Daylight offers solar power as a subscription-based service to customers, eliminating the high cost of purchasing and installing panels and batteries, which can cost consumers more than $30,000. The project Testnet went in 2024.
The network generates revenue through a subscription-based service and by feeding excess energy back into the electricity grid. Customers share in the profits by earning “Sun Points” for contributing to the decentralized solar grid, with plans to introduce a token in the future.
The funding includes Venture Capital Firms Framework Ventures, A16Z Crypto, Lerer Hippeau, M13, Room40 Ventures, EV3 and Turtle Hill Capital, according to an announcement from Daylight.

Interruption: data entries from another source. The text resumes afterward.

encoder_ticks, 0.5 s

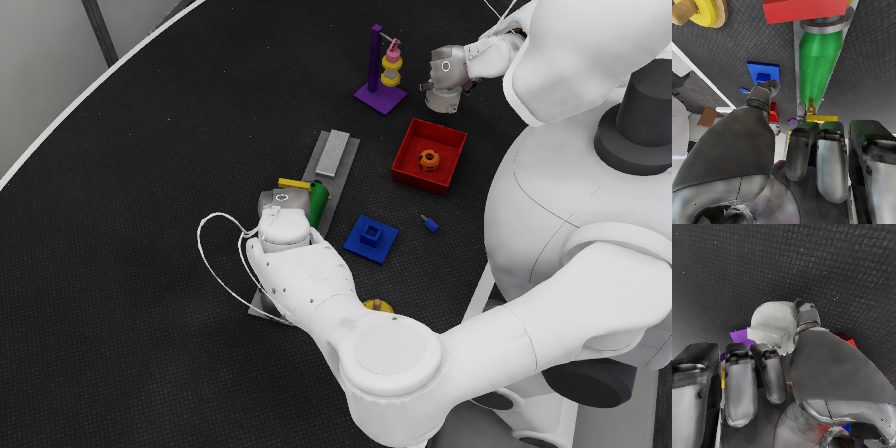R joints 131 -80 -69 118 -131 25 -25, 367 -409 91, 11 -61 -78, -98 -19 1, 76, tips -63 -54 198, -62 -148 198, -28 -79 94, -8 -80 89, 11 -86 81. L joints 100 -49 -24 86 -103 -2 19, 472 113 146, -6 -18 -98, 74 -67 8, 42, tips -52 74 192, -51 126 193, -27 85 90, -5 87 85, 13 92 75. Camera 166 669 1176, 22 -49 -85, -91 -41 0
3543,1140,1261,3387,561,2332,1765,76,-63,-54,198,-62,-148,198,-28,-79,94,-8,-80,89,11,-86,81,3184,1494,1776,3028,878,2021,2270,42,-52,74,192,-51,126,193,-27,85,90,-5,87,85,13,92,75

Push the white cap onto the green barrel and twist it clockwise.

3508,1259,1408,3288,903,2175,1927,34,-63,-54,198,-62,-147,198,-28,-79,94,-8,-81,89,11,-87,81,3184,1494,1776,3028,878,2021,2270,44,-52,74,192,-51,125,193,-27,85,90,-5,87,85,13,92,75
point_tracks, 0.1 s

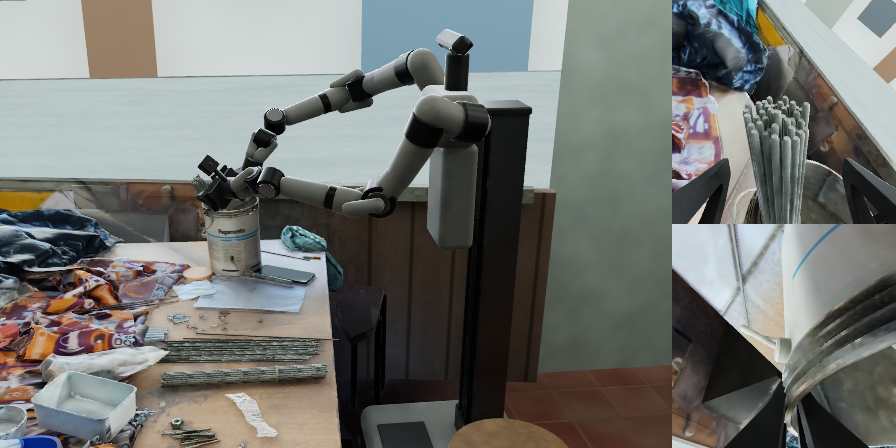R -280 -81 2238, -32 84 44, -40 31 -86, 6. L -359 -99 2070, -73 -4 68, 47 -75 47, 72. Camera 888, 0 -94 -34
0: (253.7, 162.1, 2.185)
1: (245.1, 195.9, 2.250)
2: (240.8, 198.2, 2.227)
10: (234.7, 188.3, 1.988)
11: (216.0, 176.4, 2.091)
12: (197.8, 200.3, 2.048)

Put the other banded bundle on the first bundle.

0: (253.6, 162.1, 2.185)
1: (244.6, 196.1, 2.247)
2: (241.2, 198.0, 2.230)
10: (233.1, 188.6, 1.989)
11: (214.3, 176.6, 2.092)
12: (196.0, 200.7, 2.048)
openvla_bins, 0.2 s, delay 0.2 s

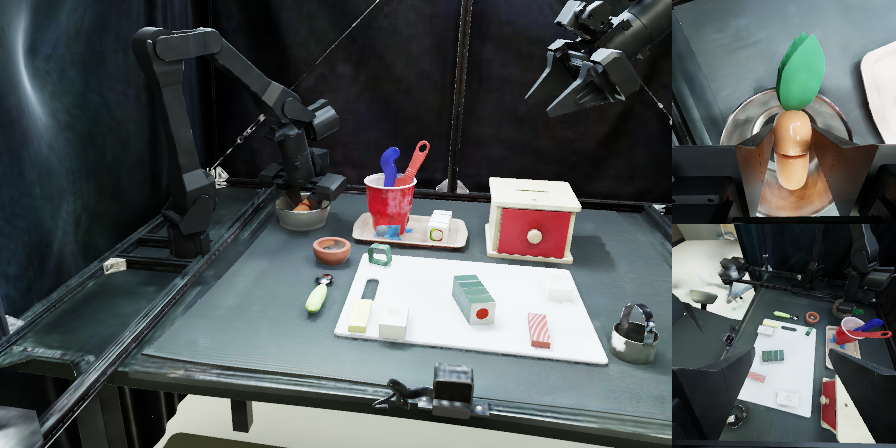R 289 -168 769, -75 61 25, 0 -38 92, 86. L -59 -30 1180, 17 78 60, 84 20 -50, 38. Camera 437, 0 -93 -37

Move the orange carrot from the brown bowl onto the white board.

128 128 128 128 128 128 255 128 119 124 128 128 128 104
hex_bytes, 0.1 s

Depins shows how decentralized technology can have real-world use cases by aligning customer and business incentives Create robust community-owned infrastructure Parallel to the centralized, legacy system.
Related: SEC removes depin tokens as ‘introductory’ out of jurisdiction
The current energy grid cannot cope with the demands of high-performance computing
Artificial intelligence data centers and other high-performance computing facilities such as crypto miners require significant energy input, putting a strain on the power grid.

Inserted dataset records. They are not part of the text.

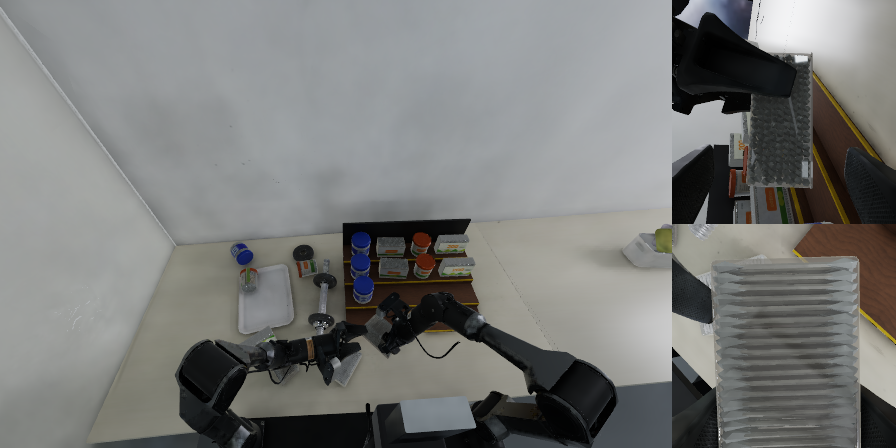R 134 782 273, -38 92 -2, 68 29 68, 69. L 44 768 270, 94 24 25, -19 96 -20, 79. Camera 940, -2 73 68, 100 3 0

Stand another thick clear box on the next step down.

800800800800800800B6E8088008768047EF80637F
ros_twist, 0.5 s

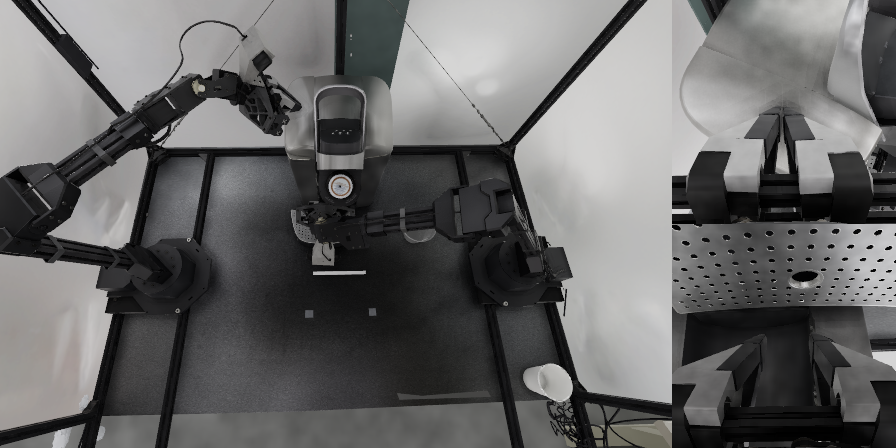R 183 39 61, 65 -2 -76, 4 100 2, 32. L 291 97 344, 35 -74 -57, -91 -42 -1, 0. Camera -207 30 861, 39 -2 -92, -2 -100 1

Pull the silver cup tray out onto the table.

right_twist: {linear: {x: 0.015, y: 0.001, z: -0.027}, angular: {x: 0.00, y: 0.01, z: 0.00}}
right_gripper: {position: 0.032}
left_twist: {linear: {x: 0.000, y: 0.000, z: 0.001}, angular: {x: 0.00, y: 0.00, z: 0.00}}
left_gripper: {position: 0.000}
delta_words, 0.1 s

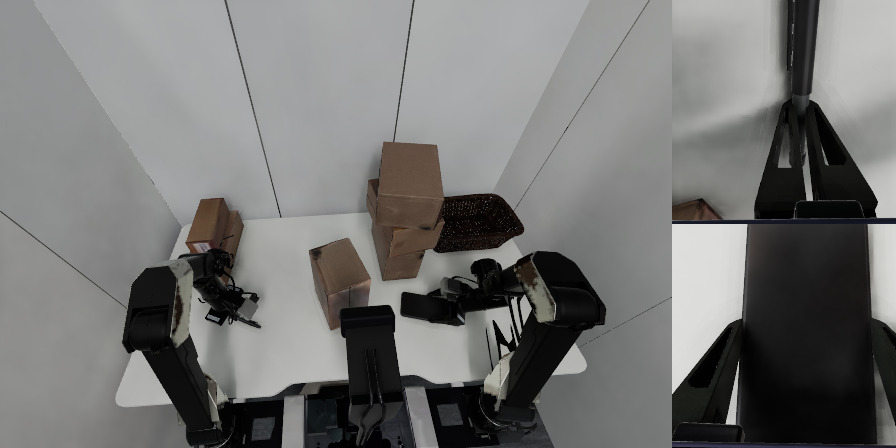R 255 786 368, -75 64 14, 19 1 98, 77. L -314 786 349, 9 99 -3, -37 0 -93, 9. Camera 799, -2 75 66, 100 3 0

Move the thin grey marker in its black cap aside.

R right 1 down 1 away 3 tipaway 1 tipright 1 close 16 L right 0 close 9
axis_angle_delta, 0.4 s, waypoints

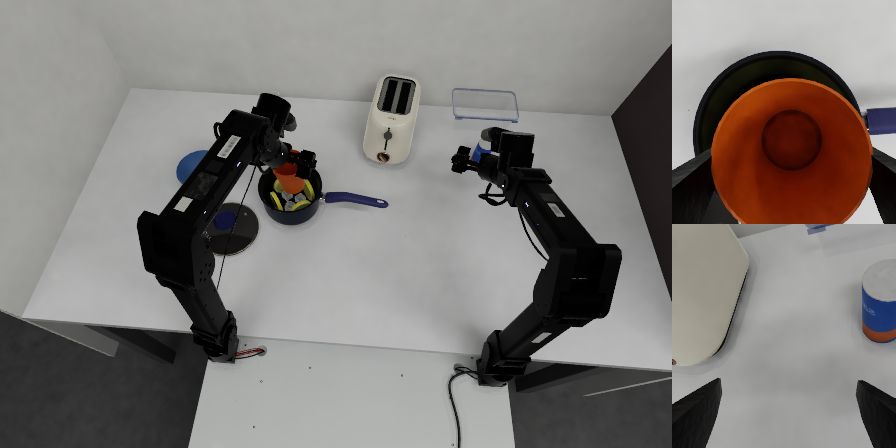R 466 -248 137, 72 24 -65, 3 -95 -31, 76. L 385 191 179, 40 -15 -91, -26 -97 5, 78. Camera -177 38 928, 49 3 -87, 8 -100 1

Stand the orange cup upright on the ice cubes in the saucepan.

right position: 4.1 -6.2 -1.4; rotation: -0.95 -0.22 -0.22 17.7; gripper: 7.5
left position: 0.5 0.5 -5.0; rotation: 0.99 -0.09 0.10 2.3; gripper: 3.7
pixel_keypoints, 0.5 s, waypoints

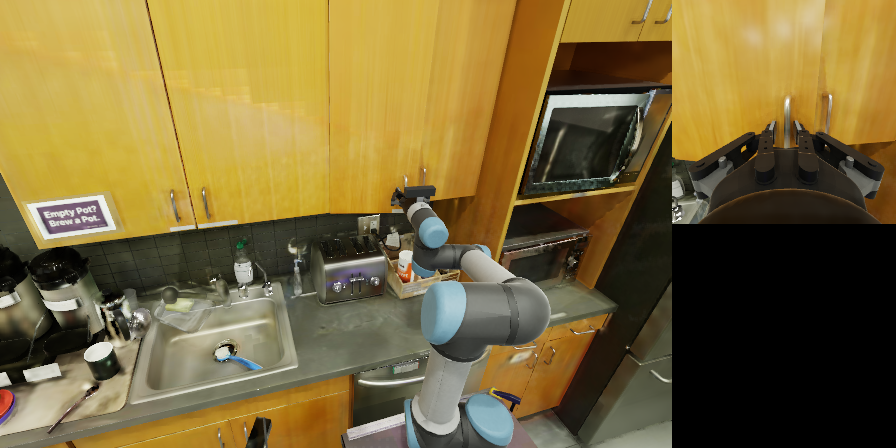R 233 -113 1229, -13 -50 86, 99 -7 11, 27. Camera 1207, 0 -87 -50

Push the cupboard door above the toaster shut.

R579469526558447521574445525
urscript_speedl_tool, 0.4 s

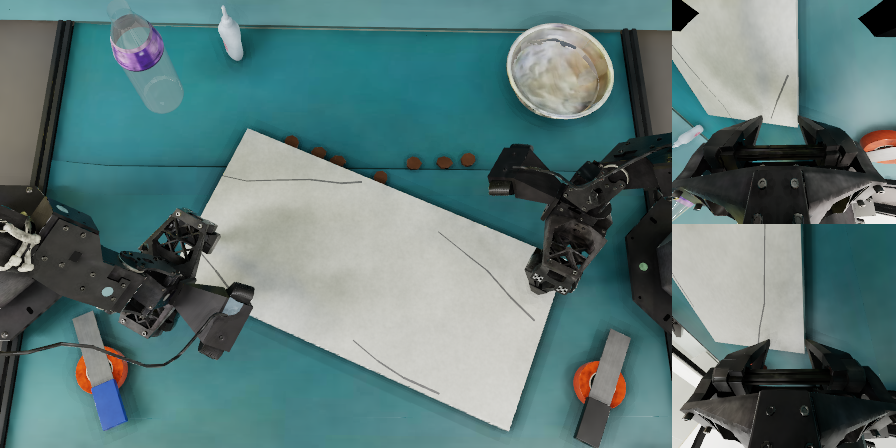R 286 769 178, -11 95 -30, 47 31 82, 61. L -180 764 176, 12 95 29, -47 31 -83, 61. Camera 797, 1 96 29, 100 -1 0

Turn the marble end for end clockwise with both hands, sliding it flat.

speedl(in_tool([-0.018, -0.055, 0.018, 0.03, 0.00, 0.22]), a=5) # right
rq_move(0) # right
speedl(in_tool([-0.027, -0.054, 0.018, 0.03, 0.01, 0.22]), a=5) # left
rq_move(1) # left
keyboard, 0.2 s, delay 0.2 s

Increased demand from the tech sector could also raise prices for consumers. Wholesale energy prices in the vicinity of data centers have advanced a whopping 267% since 2020, according to Bloomberg.

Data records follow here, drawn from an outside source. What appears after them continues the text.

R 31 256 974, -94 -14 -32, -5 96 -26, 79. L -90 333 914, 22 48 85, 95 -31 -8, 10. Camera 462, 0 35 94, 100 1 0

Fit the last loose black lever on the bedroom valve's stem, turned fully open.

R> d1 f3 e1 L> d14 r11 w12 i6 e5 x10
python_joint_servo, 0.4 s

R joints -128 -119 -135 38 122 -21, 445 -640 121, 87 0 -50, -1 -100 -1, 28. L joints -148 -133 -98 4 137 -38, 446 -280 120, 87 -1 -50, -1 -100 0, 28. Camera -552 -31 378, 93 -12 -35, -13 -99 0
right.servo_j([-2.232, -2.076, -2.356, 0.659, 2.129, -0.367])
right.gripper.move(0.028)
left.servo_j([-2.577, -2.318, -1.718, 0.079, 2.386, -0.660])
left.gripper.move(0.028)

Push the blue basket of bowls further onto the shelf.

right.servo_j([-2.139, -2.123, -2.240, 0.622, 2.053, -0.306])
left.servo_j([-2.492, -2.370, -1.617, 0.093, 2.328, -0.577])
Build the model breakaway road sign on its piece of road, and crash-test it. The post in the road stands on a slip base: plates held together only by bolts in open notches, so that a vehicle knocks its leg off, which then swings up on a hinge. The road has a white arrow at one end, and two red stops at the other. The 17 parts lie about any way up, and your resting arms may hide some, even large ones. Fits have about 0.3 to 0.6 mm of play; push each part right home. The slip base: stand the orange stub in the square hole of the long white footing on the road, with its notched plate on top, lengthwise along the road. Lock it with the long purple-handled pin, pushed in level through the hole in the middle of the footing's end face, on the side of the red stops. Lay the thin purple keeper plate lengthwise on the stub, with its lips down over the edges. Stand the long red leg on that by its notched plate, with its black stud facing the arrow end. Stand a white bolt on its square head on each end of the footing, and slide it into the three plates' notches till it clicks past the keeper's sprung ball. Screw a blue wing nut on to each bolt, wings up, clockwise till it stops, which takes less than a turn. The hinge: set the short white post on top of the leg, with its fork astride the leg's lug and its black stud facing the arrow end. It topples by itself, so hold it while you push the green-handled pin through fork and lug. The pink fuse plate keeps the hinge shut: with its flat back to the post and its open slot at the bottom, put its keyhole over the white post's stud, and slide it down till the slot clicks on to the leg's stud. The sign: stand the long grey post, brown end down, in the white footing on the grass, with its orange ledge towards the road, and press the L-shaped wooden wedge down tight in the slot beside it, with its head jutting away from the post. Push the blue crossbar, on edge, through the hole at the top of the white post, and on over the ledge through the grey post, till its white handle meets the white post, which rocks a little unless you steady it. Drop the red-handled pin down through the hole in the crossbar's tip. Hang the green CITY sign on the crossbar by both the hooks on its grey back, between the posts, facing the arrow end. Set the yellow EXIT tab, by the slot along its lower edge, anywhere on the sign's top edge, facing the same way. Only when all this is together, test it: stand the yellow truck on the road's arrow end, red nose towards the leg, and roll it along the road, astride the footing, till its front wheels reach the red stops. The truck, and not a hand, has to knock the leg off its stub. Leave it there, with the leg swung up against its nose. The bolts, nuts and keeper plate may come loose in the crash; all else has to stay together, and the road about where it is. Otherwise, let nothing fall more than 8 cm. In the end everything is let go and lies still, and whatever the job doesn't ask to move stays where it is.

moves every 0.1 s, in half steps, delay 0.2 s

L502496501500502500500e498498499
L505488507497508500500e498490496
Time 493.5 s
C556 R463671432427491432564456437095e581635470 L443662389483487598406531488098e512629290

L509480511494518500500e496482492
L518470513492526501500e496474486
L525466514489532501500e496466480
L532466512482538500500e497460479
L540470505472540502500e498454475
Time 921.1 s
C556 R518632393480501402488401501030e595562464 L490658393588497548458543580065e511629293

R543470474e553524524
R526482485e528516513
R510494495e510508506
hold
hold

AI training and the centralized data center that AI can power Trigger a global energy crisis.
The solution to this is to decentralize the data center business by pulling computing power from distributed sources, including personal grade computers with graphics cards and businesses running industrial grade processors.
“When incentives come into play, it will be removed like mining did,” he told Cointelegraph in September.
Tech behemoths like Google, Amazon, Meta and Microsoft are already exploring alternative energy sources to fuel their AI data centers and reduce dependence on the electrical grid.
Amazon signed a deal with Talen energy in June for 1,920 megawatts (MW) of nuclear power for AI data centers and service facilities in Pennsylvania.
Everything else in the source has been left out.